During World War II, Operation Carpetbagger was a general term used for the aerial supply of weapons and other matériel to resistance fighters in France, Italy and the Low Countries by the U.S. Army Air Forces that began on 4 January 1944.
In late 1943, the 22nd Anti-Submarine Squadron of the Eighth Air Force was disbanded at RAF Alconbury and its aircraft used to form the 36th and 406th Bomb Squadrons. After some shuffling of commands, these two squadrons were placed under the provisional 801st Bomb Group at RAF Harrington at the beginning of 1944 and the first "Carpetbagger" missions were carried out by this unit under the control of General "Wild Bill" Donovan's Office of Strategic Services (OSS).
In April 1944, the group moved to RAF Harrington (Station 179), a more secluded and thus more secure airbase. A month later, in advance of the expected invasion of Europe, it was expanded to four squadrons to increase its capabilities and to pick up workload from RAF Bomber Command; the two new squadrons were the 788th and 850th Bomb Squadrons.
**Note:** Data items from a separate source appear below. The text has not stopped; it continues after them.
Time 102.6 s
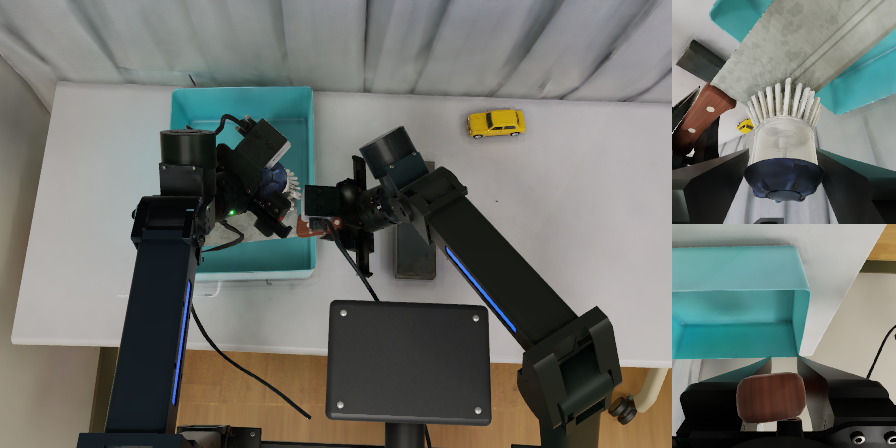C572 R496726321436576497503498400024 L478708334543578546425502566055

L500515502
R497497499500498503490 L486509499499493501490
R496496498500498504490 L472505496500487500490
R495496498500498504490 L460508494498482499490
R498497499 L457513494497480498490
The Group had already adopted the nickname of "Carpetbaggers" from its original operational codename. In August 1944, the group dropped the "Provisional" status and absorbed the names of the 492d Bombardment Group from RAF North Pickenham, which had stood down after severe losses in its initial operations but stayed at Harrington; its squadrons became the 856th, 857th, 858th and 859th Bomb Squadrons. From January 1944 to the end of the war, the Group, in liaison with the British Special Operations Executive and later the Special Forces Headquarters (SFHQ) in London, dropped spies and supplies to the resistance forces of France, Belgium, the Netherlands, Denmark and Norway.